Currently, the data-driven, random, forest-based prediction model is being used by managers at Presque Isle State Park as one of the many tools to help monitor beaches for public safety. Since the model is based 100% on data available from the internet, the model is able to produce predictions earlier in the day than methods that require input derived from observations or samples. One of the drawbacks of random forest-based models is that a large number of observations is needed to properly calibrate the model. Even though data from 2006 is currently being used, the number of observations used in calibration is less than 325. After each summer swimming season, the E. coli plating results for the season are added to the model in an effort to increase the accuracy during the next swimming season.
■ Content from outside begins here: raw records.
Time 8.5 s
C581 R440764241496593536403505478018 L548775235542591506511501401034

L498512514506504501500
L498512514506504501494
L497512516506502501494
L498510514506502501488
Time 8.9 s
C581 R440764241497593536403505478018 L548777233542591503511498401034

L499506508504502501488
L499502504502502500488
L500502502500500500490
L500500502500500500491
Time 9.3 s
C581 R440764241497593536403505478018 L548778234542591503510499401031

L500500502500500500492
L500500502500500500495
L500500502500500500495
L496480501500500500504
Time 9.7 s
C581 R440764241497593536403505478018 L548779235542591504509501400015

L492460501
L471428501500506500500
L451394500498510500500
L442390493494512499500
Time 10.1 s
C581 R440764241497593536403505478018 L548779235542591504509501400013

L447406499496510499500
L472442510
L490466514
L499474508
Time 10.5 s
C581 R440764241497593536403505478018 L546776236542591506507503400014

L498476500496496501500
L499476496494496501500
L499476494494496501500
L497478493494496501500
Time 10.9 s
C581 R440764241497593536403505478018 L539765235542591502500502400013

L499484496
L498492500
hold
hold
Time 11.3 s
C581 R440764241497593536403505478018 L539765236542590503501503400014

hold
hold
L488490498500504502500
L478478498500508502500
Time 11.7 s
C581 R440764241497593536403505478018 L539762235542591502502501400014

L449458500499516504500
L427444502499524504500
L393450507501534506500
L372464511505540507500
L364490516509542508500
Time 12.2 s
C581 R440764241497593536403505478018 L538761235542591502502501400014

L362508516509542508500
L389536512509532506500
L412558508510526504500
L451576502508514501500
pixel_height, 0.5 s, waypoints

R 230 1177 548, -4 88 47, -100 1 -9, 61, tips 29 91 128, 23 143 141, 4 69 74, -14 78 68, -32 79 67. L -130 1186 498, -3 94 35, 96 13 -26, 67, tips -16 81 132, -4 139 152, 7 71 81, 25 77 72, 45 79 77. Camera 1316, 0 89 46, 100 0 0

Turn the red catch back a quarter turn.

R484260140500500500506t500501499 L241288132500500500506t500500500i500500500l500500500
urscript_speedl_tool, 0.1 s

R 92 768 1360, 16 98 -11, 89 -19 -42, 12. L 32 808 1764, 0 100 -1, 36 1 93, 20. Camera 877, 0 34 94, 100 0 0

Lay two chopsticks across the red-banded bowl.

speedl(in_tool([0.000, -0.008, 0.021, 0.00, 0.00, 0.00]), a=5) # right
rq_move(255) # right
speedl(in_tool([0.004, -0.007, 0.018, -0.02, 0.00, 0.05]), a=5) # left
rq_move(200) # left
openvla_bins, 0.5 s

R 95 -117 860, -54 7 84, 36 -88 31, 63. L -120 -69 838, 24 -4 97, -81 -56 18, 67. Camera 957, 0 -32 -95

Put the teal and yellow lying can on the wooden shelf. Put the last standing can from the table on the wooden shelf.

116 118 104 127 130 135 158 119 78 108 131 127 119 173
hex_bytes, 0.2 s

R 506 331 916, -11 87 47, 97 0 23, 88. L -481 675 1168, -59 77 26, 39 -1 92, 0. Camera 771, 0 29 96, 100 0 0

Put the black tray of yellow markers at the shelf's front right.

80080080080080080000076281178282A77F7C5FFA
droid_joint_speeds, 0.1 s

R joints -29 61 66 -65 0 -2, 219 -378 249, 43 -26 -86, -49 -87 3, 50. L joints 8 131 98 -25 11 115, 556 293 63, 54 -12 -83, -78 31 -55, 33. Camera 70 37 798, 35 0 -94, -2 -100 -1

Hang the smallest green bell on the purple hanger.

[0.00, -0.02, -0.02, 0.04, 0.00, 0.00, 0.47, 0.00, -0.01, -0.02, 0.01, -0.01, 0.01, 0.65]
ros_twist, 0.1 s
To test the accuracy of the model, leave-one-out, cross-validation methods are applied. From the data set used to calibrate the model, one day’s worth of data is removed from the model and the model is re-fit. Using the observed weather conditions for the day removed from the data set, the model predicts the E. coli level for the removed day. This is repeated for every day available in the data set, and the accuracy of the model can be determined. Based on this cross-validation method, the model currently has a 94% negative predictive rate. That is, 94% of the time the model predicts E. coli levels below the dangerous level (235 cfu/100ml), the model is correct and there is a 6% false negative rate. On the flip side, the positive predictive value is only 50%, that is there is a 50% false positive rate. Additional research is ongoing in an effort to reduce the false positive rate, but PISP managers are able to use the model as an early-warning system, relying on other methods to determine if conditions truly represent a danger to human health. As part of a suite of tools available to managers, the data-driven prediction model is helping make the beaches at Presque Isle State Park safer for all visitors.

Full study presented at Tom Ridge Environmental Center 9th Annual research Symposium, November 2013.